Na avaliação dele, a criptografia de ponta a ponta faz com que esse 1,2 bilhão de pessoas se comunique sem medo em todo o mundo, razão pela qual o aplicativo teria investido no melhor sistema disponível na atualidade. Brian Acton declarou que as chaves que integram o sistema não podem ser interceptadas e apresentou um diagrama para demonstrar como funciona a criptografia de ponta a ponta em uma conversa. “As chaves relativas a uma conversa são restritas aos interlocutores dessa conversa. Ninguém tem acesso, nem o WhatsApp”, reforçou.

O engenheiro ainda explicou qual seria a única maneira possível de desativar a criptografia do app. “Não há como tirar [a criptografia] para um usuário específico, a não ser que se inutilize o WhatsApp para ele. Ou é seguro para todo mundo ou não é seguro para ninguém”, atestou, dizendo que teria que desativar a criptografia para todos, o que tornaria o WhatsApp vulnerável para que um hacker pudesse ter acesso a bilhões de conversas caso isso ocorresse.

Segundo Brian, já existe uma cooperação da empresa com a polícia em todos os países. “As informações a que o aplicativo tem acesso já são compartilhadas com as autoridades – a lista inclui número telefone, nome de usuário, a data e o horário da última vez em que a pessoa esteve online no app, a primeira vez em que utilizou o serviço, o sistema operacional usado, grupos dos quais participa, entre outras”.

Criptografia protege autoridades

Bruno Magrani, diretor de Relações Governamentais e Políticas Públicas do Facebook Brasil, também defendeu a importância da criptografia na troca de mensagens. “A criptografia é benéfica e complementar ao trabalho das autoridades, pois permite uma conversa segura entre elas. É uma ferramenta usada por diversos governos em situações de segurança nacional”, reiterou. Para ele, a criptografia faz parte do dia a dia das pessoas quando utilizam o e-mail, fazem compras online e realizam saques em caixas eletrônicos, por exemplo. Ele ainda destacou que a ferramenta também é importante para a economia, pois muitas atividades dependem dela e é um forte diferencial competitivo.
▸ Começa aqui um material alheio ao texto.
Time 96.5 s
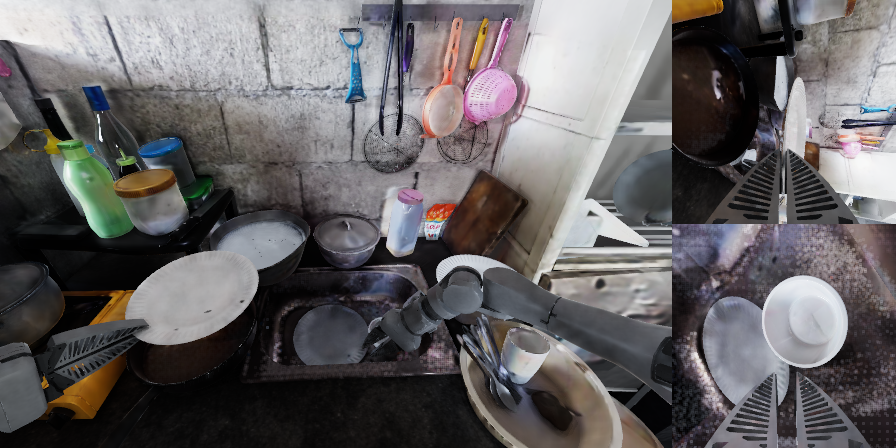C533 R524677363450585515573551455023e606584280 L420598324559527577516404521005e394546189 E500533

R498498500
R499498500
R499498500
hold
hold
A criptografia é essencial para a defesa da privacidade e da liberdade de expressão e comunicação, porque dá eficácia a esses direitos constitucionais ao permitir a comunicação livre, aberta, sem que terceiros tenham acesso”, assegurou Bruno. O representante do Facebook Brasil afirmou ainda que a cooperação da empresa em investigações policiais, às vezes, é invisível, mas que o Facebook mantém um órgão especialmente voltado para a colaboração com autoridades em todo mundo.

Criptografia é um direito e não uma ameaça

Para Demi Getschko, presidente do Núcleo de Informação e Coordenação do Ponto BR (NIC.br) e membro do Comitê Gestor da Internet no Brasil (CGI.br), a criptografia é uma tecnologia de segurança da informação que permite que somente as pontas de um processo comunicacional compreendam as mensagens. “A criptografia é instrumental aos direitos humanos da privacidade e da liberdade de expressão. Ela e outras novas tecnologias de segurança da informação devem ser incentivadas e não restringidas. As plataformas que disponibilizam tecnologias de segurança de informação não devem ser penalizadas pelos usos ilícitos de seus usuários”, enfatizou.
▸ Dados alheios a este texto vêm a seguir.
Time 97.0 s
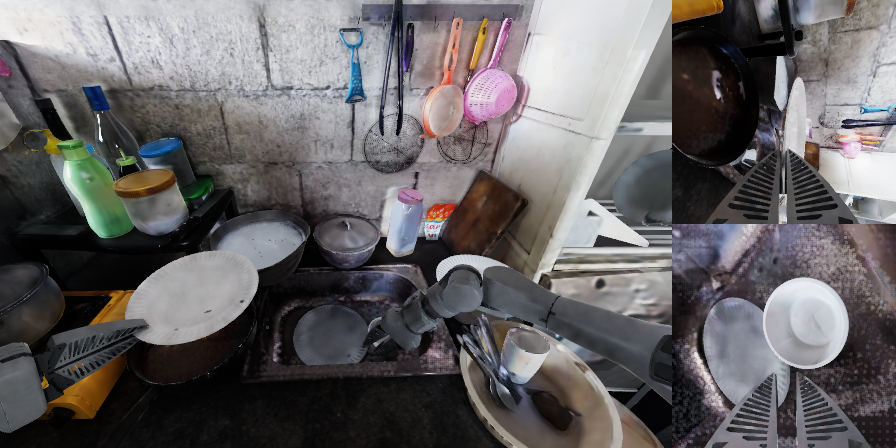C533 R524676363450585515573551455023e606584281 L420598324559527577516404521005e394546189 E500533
Segundo ele, a internet é uma rede de controle, por isso não há motivo de pânico sobre a violação da privacidade. “Nossa preocupação é evitar que a rede vire um espaço de monitoramento geral de todo o mundo o tempo todo. Privacidade e segurança não são coisas contrapostas, são convergentes”. Demi também esclareceu que a criptografia não inviabiliza a coleta de dados para persecução criminal, pois a internet deixa rastros, tendo outras ferramentas úteis e efetivas para investigações e repressão de crimes. Ele ilustrou que a criptografia da informação possui três eixos: atributos da informação (confidencialidade, integridade e disponibilidade), medidas de segurança (tecnologia, fatores humanos e políticas e práticas) e situação da informação (transmissão, armazenamento e processamento).
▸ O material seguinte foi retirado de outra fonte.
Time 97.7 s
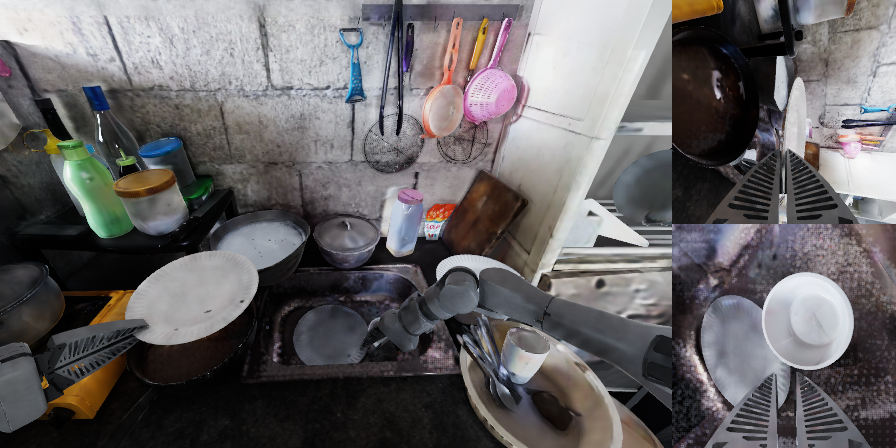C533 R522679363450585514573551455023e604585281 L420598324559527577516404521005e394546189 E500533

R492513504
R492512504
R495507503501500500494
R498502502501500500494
Espionagens industrial e política

O último expositor do dia foi o professor Anderson Nascimento, da University of Washington/Tacoma e especialista em criptografia, que afirmou o uso de Signal, ou criptografia forte, é consenso na comunidade científica mundial e “universalmente aceito”. O professor mostrou trecho de uma carta assinada por 150 especialistas de vários países e encaminhada ao então presidente dos Estados Unidos, Barack Obama, defendendo o uso desta tecnologia para a segurança na troca de dados e mensagens.

Segundo Anderson, a criptografia sempre será usada, “não há como impedir isso por decreto”, e os órgãos de segurança pública têm que estar preparados para esse cenário.

Entretanto, mesmo com o uso de dados criptografados em trocas de mensagens, o professor concorda que é possível, no âmbito de investigação criminal, se obter muitas informações sobre investigados a partir de rastros deixados por eles na internet. Dados que poderiam ser armazenados, como as pessoas que conversaram com o suspeito, por quanto tempo, qual endereço de IP foi usado, quantidade de dados transmitidos e localização. Além disso, para ele, seria inviável ao WhatsApp compartilhar suas chaves de criptografia com autoridades policiais, pois o armazenamento de tais informações sigilosas poderia ser comprometido por organizações criminosas ou mesmo por corporações privadas e governos.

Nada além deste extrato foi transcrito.